The combination of microbicidal activity and cleansing activity, in addition to the non-toxicity of alkaline salts of FA, make these substances ideal candidates for formulating novel, effective sanitizers for poultry processing operations. FA kill microorganisms by disrupting cellular membranes and producing leakage of cellular contents [10]. The protective lipopolysaccharide layer covering the cell wall of Gram negative bacteria makes these bacteria more resistant to the antibacterial activity of FA than Gram positive bacteria. Development of effective processing sanitizers from FA involves determining which combinations of FA are most effective in killing the wide range of microorganisms associated with poultry processing and determining the concentration of FA required to overcome the ability of fats and proteins found in poultry meat to reduce the microbicidal activity of these compounds.
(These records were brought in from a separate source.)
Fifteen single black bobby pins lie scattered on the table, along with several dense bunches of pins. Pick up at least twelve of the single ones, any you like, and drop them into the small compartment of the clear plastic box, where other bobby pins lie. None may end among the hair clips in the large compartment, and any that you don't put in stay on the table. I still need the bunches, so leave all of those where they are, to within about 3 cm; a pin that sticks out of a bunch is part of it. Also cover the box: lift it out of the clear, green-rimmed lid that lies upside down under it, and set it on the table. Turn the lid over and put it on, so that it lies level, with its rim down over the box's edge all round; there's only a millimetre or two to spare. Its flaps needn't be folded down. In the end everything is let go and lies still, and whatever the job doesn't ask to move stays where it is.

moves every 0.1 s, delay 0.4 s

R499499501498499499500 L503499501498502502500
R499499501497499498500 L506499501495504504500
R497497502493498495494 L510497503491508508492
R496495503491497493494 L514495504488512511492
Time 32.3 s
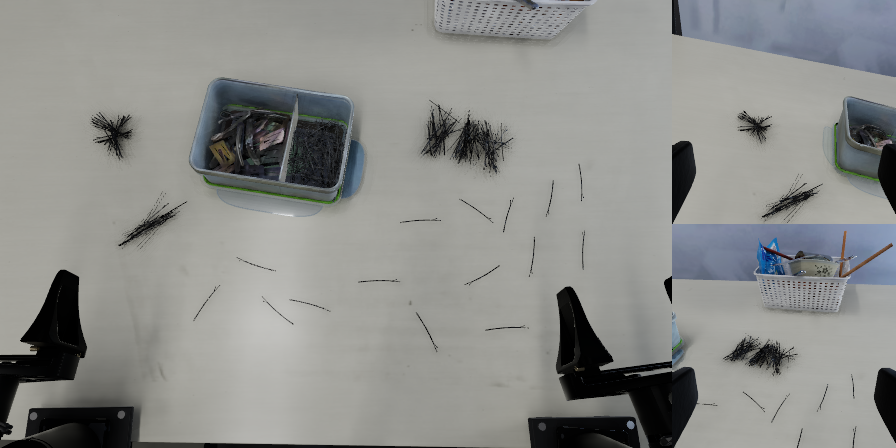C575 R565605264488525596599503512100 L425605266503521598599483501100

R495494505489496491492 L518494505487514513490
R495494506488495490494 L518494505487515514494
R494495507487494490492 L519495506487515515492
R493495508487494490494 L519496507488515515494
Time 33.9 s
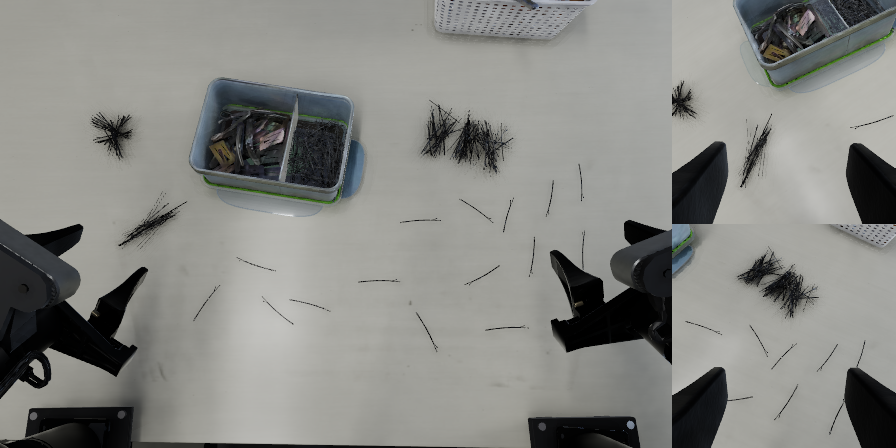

Newly developed sanitizers also should not produce undesirable organoleptic changes in the processed carcass meat. Since the microbicidal surfactants are formulated from GRAS compounds, several countries that currently prohibit the use of chemicals during poultry processing might consider the use of these sanitizers as processing interventions. Research focused on formulating novel sanitizers based on alkaline salts of FA could potentially produce a new class of sanitizers that can be used as part of a program to provide consumers with safer, wholesome poultry products.